Better Balance Sheet

  • Less payments to worry about overall once you completely bring down the balance to $0. This will add some simplicity to your life and mean you have less bills to worry about overall.

What’s in a Credit Score?

In general, your credit score defines your ability to pay back any debt obligations. Lenders use this score to gauge how likely it is that they will receive repayment of any loans, etc.
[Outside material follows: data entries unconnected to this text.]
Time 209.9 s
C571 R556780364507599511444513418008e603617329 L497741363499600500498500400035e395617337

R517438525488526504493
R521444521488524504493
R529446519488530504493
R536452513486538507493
  • Payment history – Accounts for 35% of your score (make sure to avoid late payments and always remain current on your debt obligations to keep this as high as possible).
  • Credit Utilization – Accounts for 30% of your score (how much credit you use versus how much you have available).
  • Length of Credit History – Accounts for 15% of your score (the longer you have established lines of credit, the larger the boost to your credit worthiness).
  • New Credit – Accounts for 10% of your score (avoid opening multiple lines of credit as lenders will typically view this is a red flag).
  • Credit Diversity – Accounts for 10% of your score (this factor is dependent on how diverse your credit portfolio is). It helps to have auto loans, credit cards, mortgages and other types of debt. Secured debt is generally considered to be the best kind of debt to carry.

No, It Will Never Hurt You

It’s always a good idea to pay down debt. This can never hurt your score. A myth here might be that you need to have debt or a balance to maintain credit but that is simply false. You should always keep all lines of credit active because letting your accounts go inactive can be bad for your credit, but this doesn’t mean that you have to have debt in order to do so. Paying down debt will always be good for your credit because you are repaying what you borrowed and are demonstrated financial responsibility to all applicable lenders.

Best Way to Boost Your Score

The best way to boost your credit score is by improve the points mentioned above. The difference between someone that has “fair credit” and “exceptional credit” is typically dependent on the utilization rate. Many consumers can demonstrate good payment history and do not miss payments but many often forget to demonstrate a good utilization rate by making less use of their available credit.

Otherwise you can also use self-reporting methods like Experian boost, successfully finish repaying any loans that are near the end of the amortization, get increases in your total credit availability to increase your utilization, etc. You can also look towards opening a secured credit card in order to help diversify your credit portfolio.